Tagish Lake meteorite specimen, 10 cm in its longest dimension. Credit: Michael Holly, Creative Services, University of Alberta. |
New research from Carnegie’s Department of Terrestrial Magnetism and Geophysical Laboratory, published in the June 10 issue of Science, shows that most of the differences in complex organic materials seen among carbonaceous chondrite meteorites can be found within a single meteoroid and that the variations are the result of hydrothermal activity in a still larger parent body, likely an asteroid, within the first few million years of Solar System history.

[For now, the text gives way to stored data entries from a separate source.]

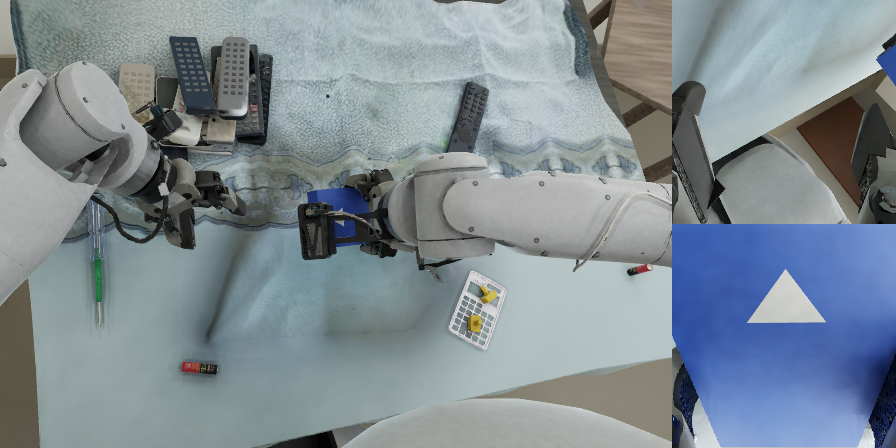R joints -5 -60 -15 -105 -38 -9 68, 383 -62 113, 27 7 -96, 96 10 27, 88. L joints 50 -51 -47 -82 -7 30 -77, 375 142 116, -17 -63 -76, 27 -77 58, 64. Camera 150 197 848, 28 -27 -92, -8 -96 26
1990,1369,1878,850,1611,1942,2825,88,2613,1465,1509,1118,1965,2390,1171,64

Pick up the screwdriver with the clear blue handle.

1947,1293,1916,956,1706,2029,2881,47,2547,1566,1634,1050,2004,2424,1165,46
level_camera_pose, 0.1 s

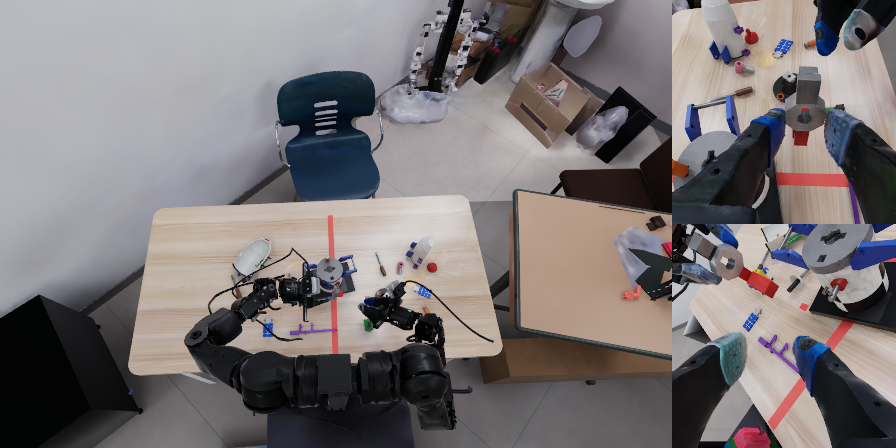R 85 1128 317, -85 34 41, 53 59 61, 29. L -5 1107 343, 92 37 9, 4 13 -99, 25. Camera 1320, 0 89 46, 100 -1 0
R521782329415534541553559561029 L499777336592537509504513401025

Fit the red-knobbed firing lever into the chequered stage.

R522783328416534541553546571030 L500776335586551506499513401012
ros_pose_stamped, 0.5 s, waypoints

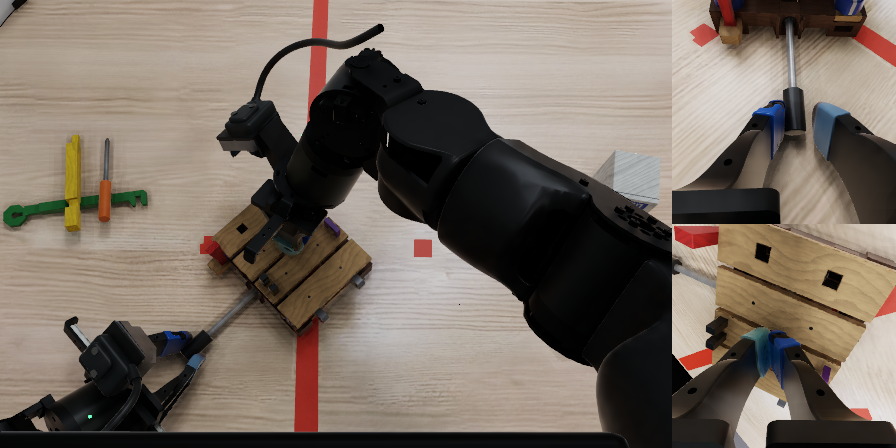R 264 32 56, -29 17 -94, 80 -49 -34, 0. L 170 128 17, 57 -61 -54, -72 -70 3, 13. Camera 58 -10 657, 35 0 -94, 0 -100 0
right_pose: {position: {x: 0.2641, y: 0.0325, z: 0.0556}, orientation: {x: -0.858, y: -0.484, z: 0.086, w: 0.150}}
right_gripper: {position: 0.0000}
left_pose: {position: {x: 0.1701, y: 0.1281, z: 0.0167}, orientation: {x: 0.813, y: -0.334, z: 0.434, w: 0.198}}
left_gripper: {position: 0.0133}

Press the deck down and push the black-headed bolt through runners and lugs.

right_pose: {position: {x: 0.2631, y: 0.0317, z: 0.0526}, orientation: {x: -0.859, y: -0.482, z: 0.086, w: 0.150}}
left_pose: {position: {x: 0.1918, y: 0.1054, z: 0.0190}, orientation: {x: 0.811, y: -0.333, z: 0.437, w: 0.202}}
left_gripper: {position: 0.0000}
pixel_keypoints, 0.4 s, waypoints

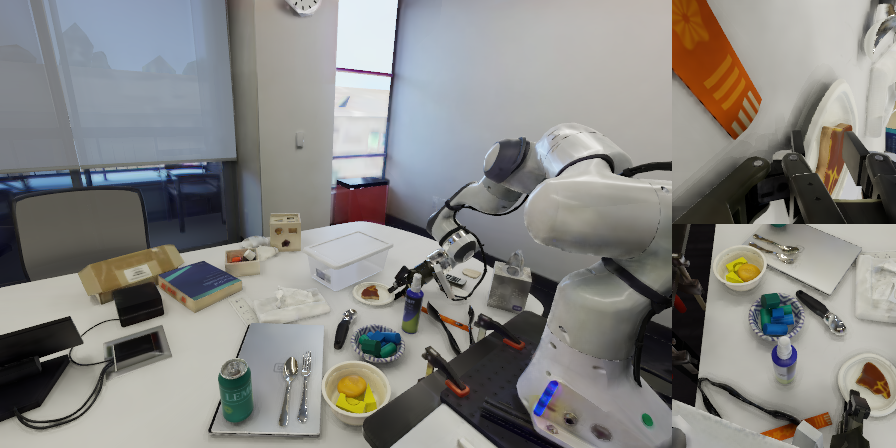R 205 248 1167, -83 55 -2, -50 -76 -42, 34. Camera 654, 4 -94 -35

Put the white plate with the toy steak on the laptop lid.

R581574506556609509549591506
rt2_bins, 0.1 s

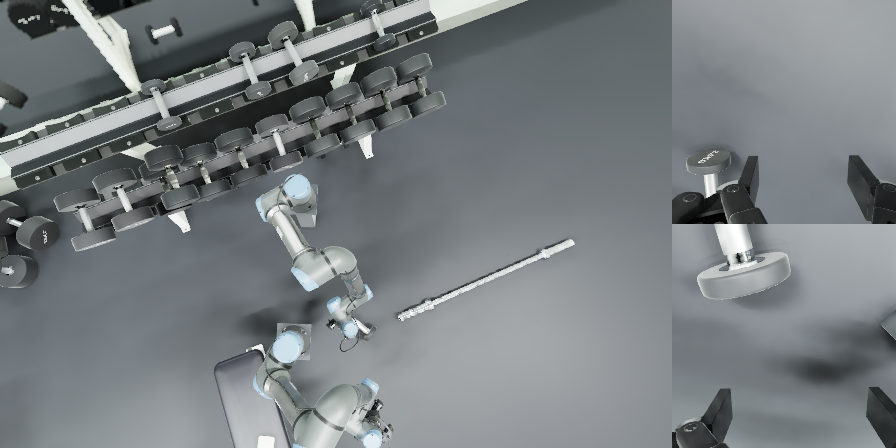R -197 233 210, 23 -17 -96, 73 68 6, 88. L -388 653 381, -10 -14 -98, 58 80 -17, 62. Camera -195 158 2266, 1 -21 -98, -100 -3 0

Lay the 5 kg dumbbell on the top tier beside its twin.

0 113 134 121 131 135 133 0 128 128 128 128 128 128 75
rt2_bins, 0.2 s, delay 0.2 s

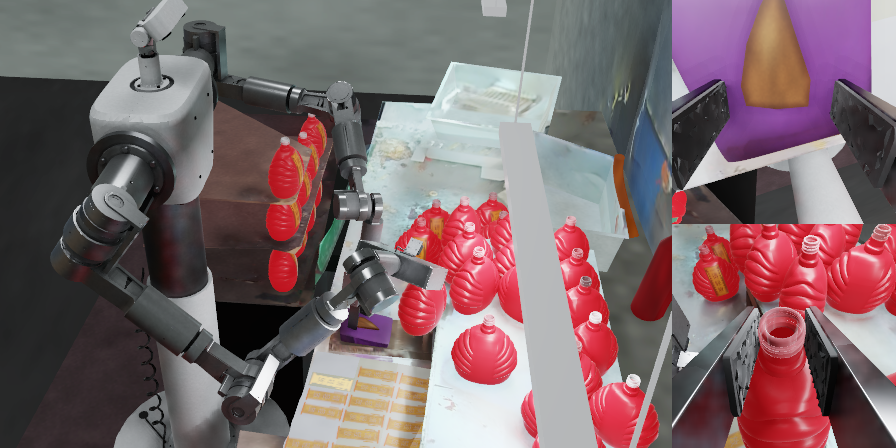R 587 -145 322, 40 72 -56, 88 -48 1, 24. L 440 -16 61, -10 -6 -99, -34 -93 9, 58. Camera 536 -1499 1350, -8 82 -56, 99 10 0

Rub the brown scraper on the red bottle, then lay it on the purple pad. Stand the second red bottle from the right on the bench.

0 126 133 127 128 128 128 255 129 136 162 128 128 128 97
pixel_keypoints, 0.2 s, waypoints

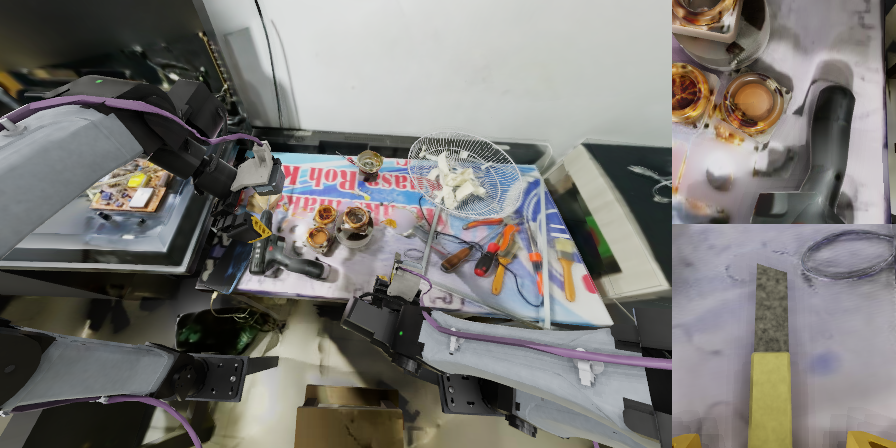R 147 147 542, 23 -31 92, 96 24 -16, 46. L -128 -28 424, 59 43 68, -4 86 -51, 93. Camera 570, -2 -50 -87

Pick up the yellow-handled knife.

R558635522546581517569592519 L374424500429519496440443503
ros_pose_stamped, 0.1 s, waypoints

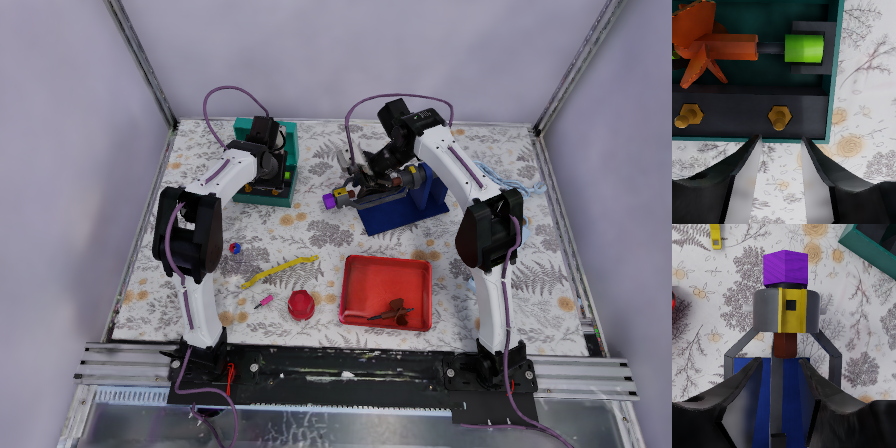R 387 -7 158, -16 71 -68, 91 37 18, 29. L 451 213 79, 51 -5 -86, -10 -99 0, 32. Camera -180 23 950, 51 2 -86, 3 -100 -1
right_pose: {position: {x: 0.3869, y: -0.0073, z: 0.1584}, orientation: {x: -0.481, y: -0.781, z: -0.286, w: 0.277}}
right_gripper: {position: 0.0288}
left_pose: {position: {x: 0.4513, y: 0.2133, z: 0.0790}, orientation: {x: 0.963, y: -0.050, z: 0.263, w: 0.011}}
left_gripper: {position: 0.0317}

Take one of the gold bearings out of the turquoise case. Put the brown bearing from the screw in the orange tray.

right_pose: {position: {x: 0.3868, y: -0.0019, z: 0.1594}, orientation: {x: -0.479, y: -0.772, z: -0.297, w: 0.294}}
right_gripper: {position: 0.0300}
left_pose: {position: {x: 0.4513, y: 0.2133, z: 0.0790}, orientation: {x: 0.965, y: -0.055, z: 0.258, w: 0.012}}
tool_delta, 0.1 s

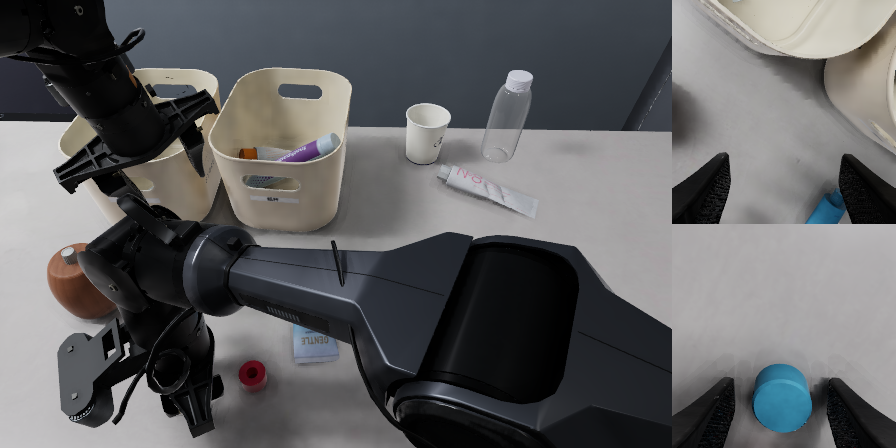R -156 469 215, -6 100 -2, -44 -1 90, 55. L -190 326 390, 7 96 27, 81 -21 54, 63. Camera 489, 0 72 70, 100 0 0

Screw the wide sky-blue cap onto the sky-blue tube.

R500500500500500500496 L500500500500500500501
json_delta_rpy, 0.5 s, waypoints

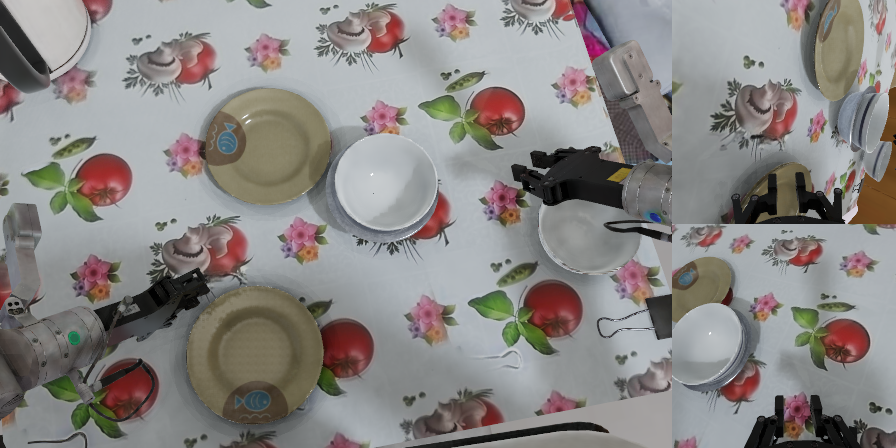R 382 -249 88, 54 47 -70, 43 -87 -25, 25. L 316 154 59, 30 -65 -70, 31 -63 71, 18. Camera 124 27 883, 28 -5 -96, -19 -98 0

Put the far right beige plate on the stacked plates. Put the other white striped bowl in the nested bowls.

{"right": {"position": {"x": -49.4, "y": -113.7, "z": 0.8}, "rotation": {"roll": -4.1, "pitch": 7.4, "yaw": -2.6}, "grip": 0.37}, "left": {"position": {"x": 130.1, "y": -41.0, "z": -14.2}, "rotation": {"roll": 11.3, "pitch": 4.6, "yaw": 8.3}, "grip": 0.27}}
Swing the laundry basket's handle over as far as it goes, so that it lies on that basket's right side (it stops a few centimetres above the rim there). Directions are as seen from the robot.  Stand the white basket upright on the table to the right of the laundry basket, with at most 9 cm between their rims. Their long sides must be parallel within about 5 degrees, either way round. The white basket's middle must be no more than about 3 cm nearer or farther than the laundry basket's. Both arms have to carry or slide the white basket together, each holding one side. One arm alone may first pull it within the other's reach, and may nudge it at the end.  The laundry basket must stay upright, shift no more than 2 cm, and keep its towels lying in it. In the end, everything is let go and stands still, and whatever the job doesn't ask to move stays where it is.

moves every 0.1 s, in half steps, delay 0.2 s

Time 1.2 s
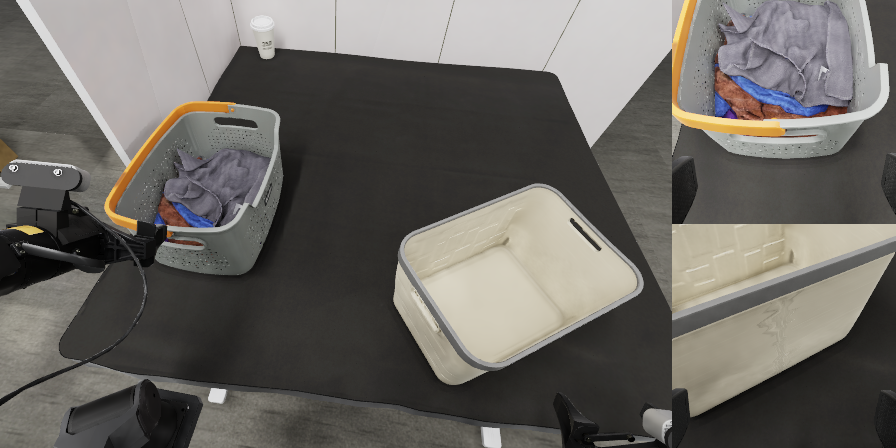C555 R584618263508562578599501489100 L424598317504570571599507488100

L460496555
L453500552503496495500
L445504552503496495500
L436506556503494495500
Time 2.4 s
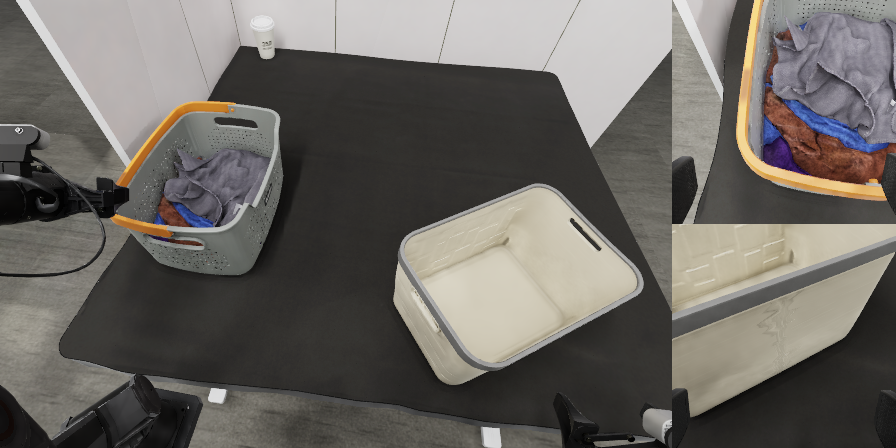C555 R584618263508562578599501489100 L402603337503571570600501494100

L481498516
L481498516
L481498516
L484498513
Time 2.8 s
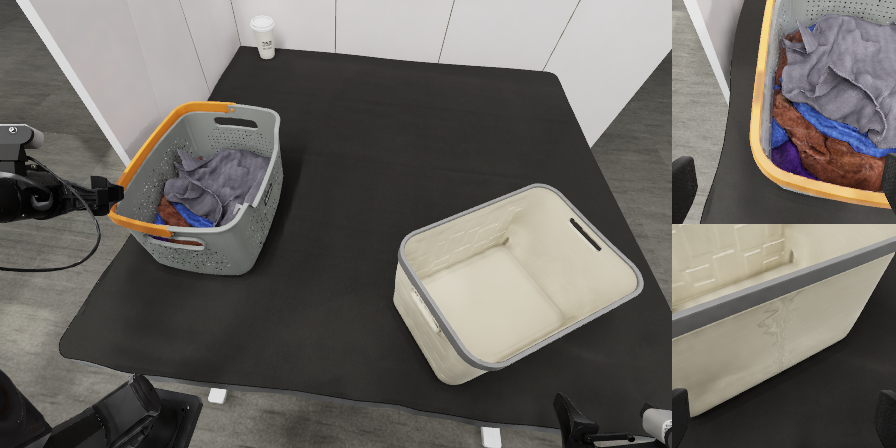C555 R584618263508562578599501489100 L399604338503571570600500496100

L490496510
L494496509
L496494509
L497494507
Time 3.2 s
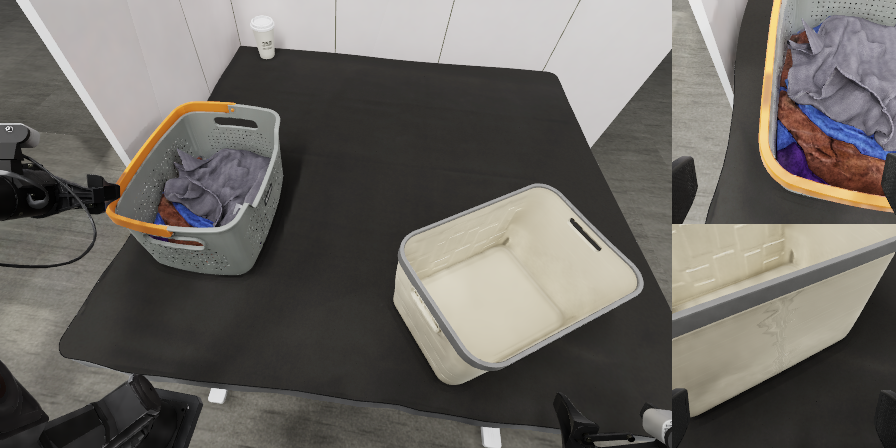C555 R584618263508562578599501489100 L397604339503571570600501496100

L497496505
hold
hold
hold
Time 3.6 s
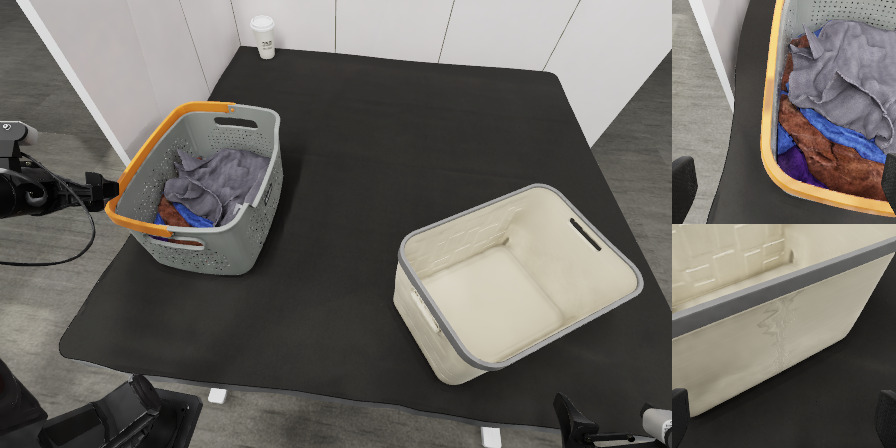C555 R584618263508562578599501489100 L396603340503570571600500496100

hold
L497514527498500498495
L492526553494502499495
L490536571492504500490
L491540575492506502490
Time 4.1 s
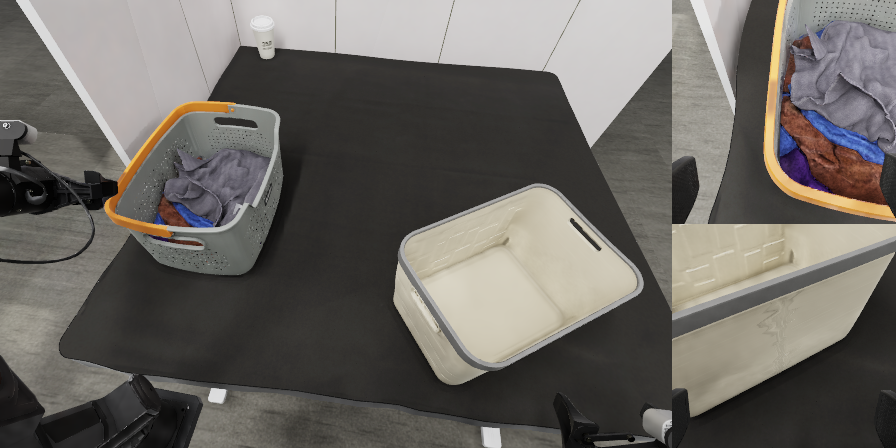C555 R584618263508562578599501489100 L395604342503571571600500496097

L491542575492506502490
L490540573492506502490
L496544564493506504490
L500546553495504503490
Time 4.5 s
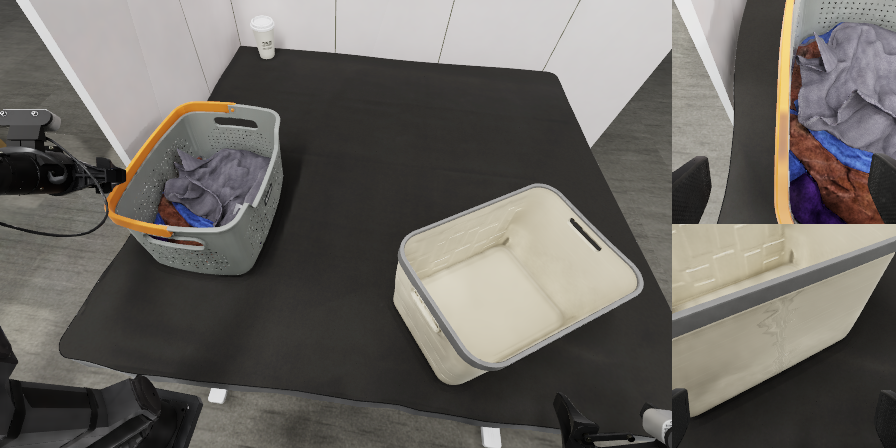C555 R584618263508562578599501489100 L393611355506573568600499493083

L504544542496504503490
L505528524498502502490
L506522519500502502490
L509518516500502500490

The research team—led by Christopher Herd of the University of Alberta, Canada, and including Carnegie’s Conel Alexander, Larry Nittler, Frank Gyngard, George Cody, Marilyn Fogel, and Yoko Kebukawa—studied four meteorite specimens from the shower of stones, produced by the breakup of a meteoroid as it entered the atmosphere, that fell on Tagish Lake in northern Canada in January 2000. Examination of the specimens’ inorganic components indicated that they had experienced large differences in the extent of hydrothermal alteration, prompting an in-depth examination of their organic material. The team demonstrated that the insoluble organic matter found in the samples has properties that span nearly the entire range found in all carbonaceous chondrites and that those properties correlate with other measures of the extent of parent body alteration. Their finding confirms that the diversity of this organic material is due to processing of a common precursor material in the asteroidal parent bodies.
“Taken together these results indicate that the chemical and thermal processing common to the Tagish Lake meteorites likely occurred when the samples were part of a larger parent body that was created from the same raw materials that formed our Solar System,” said DTM research scientist Larry Nittler. “These samples can also provide important clues to the source of organic material, and life, on Earth.”